Aqui vale um adendo que aprendi, também no meu primeiro emprego. Que é a questão de reclamar para quem tem que reclamar. Acho que já até falei sobre isso em algum outro texto aqui do blog. Mas é simples, se você está com problemas com alguém do trabalho, vale uma conversa. Mas não esqueça:

  • Chame para conversar no particular;

  • Fale de maneira gentil e educada;

  • Esteja preparado para um resposta que talvez não te agrade;

  • Esteja aberto a ouvir caso você seja o motivo da chateação.


Aqui vale uma foto com a Fernanda, jornalista com quem eu trabalho desde 2016 no jornalismo voluntário da paróquia. Ela é a quem mais aguenta minhas reclamações. Uma santa!

8 - Sou engajada o quanto acho que devo


Essa é uma característica que adquiri após trabalhar em duas agências. Muitos encaram como prejudicial para o mercado de trabalho, mas muitos me entendem e fazem o mesmo.


É muito comum nas empresas o papo de “somos uma família”, “é preciso vestir a camisa”, “sonha esse sonho comigo”. E com o tempo eu fui desencanando um pouco de tudo isso.


Como eu já citei anteriormente, vou sempre fazer meu trabalho com toda dedicação e profissionalismo no meu horário de expediente. Mas quando o assunto é levar a empresa pra casa (e pro coração) eu já fico um pouco receosa.


Sempre fiz muita amizade com meus colegas de trabalho, a maioria são pessoas que levo para a vida! No entanto, quando o assunto é chefia e a empresa, eu tento me impor alguns limites.


Hoje em dia tenho mais o pensamento de que chefe é seu chefe, não seu amigo. E seu trabalho é seu trabalho, e você pode perder a qualquer momento.

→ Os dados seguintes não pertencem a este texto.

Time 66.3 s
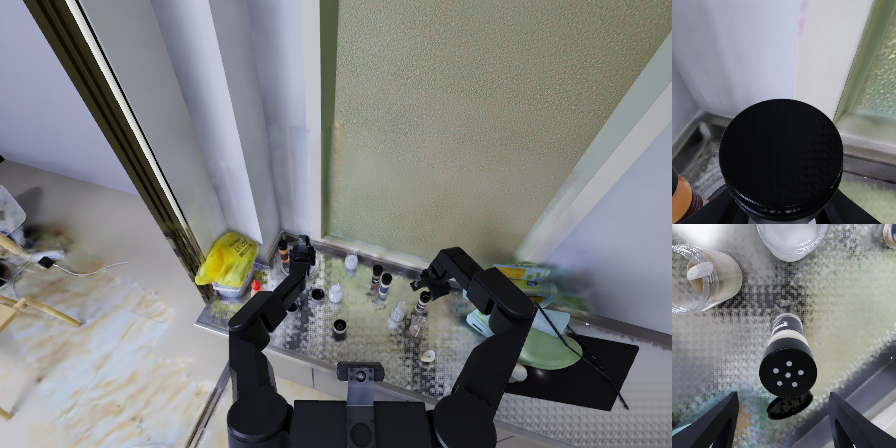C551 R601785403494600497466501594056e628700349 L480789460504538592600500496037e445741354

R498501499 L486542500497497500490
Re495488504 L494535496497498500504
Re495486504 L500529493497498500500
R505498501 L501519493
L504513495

9 - Tenho ranço de áudio do WhatsApp


Acho que de extrema crueldade quando me brifam e/ou me passam uma revisão inteira por áudio. Prefiro que me envie por e-mail, por mensagens escritas, se for o caso até uma ligação ou chamada de vídeo.


Com áudio a pessoa que precisa escutar perde muito tempo decupando o que foi dito. Além disso, não tem como localizar o áudio através da busca de palavras-chave no WhatsApp, isso faz com que muita informação importante se perca.